外務省、拘束されたベトナム人への対応を説明
ベトナム外務省は、インドネシアおよびカンボジアでオンライン詐欺事件に関連して拘束されたベトナム人について、現地当局と連携しながら領事保護を進めていると明らかにした。
5月14日に行われた外務省定例記者会見で、ベトナム外務省のファム・トゥー・ハン報道官が説明した。
インドネシア当局が捜査継続
インドネシアで発生したオンライン詐欺事件について、ファム・トゥー・ハン報道官は、現在もインドネシア当局による捜査が続いていると述べた。
その上で、ベトナム政府は在インドネシア・ベトナム大使館に対し、現地当局と緊密に連携しながら、拘束された人物の身元確認や必要な領事保護措置を実施するよう指示したと明らかにした。
カンボジアでも帰国支援進む
カンボジアで拘束されたベトナム人に関しても、現地のベトナム代表機関が当局と協力し、情報収集を進めているという。
ベトナム側はカンボジア政府に対し、自国民の安全確保や生活環境への配慮を要請している。
さらに、外務省は現地代表機関に対し、初期身元確認手続きを早期に完了させるとともに、国内および現地当局と協力しながら、帰国に必要な領事手続きを迅速に進めるよう指示している。
約200人を国境で受け入れ
外務省によると、4月1日以降、カンボジアにあるベトナム代表機関は地方自治体や国内関係機関と連携し、これまでに約200人のベトナム人を国境検問所で受け入れている。
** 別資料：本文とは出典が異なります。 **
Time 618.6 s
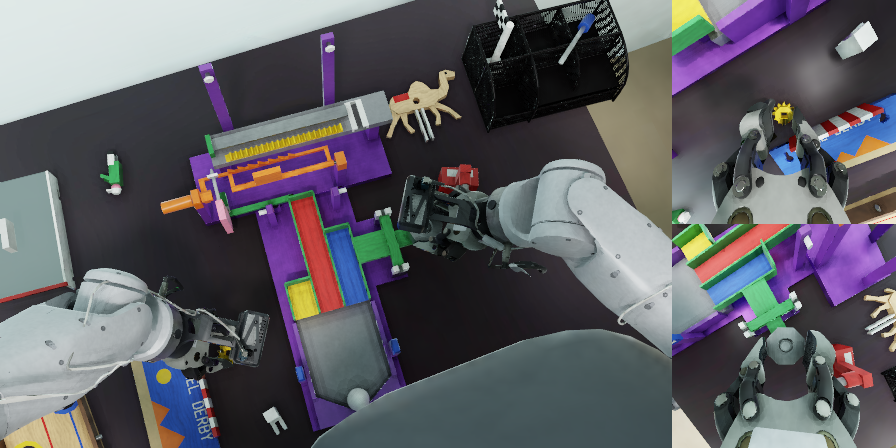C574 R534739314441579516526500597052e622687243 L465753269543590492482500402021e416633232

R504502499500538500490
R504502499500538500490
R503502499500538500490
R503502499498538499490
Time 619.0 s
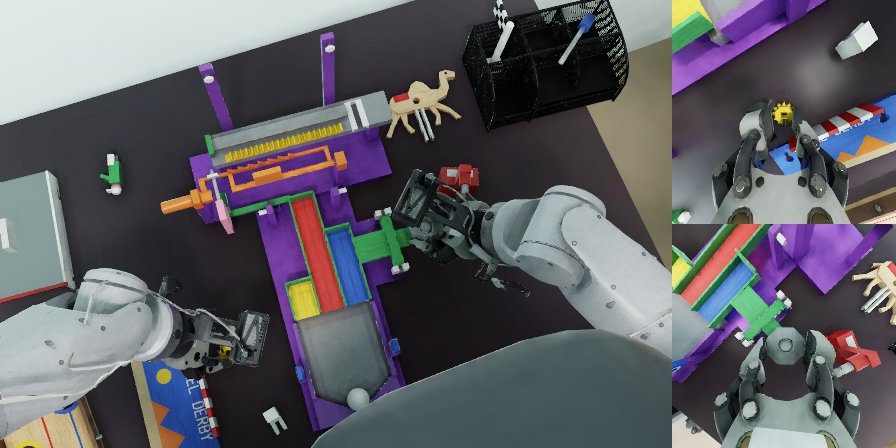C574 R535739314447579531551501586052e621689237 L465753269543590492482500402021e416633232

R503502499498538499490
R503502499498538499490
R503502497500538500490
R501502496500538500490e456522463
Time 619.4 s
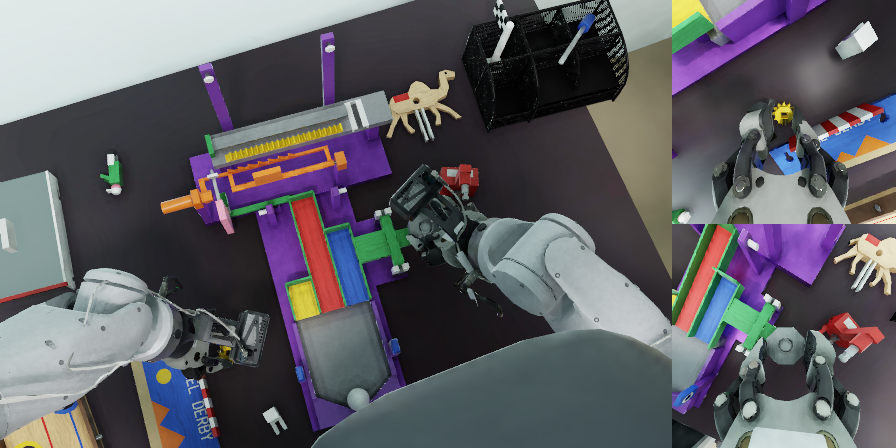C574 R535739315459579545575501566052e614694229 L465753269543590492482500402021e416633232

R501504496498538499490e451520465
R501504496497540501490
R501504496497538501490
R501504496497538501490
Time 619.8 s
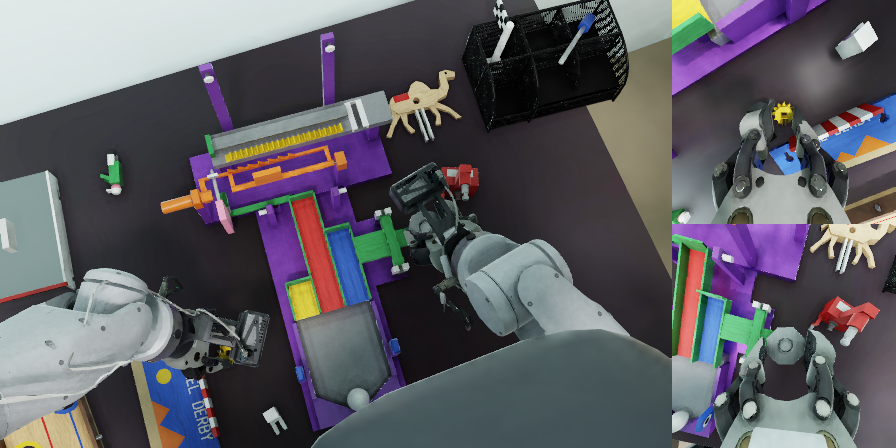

背景には、東南アジア地域で拡大しているオンライン詐欺組織への関与問題があるとみられている。
「高収入・軽作業」求人に警戒呼びかけ
ハン報道官は、海外での「軽作業・高収入」を謳うオンライン求人について、改めて警戒を呼びかけた。
特に、
- 学歴や技能を問わない
- 正式契約が存在しない
- 正規の送り出し企業を通さない
といった求人には、人身売買や強制労働、搾取被害につながる危険性があると指摘した。
その上で、海外就労を希望する市民に対し、仕事内容、勤務先、勤務地、紹介者、保険制度、権利保障などを事前に十分確認するよう求めている。